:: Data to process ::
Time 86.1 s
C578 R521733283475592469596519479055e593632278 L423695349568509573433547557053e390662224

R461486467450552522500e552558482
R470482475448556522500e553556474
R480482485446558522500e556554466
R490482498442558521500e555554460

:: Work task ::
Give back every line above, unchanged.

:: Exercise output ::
Time 86.1 s
C578 R521733283475592469596519479055e593632278 L423695349568509573433547557053e390662224

R461486467450552522500e552558482
R470482475448556522500e553556474
R480482485446558522500e556554466
R490482498442558521500e555554460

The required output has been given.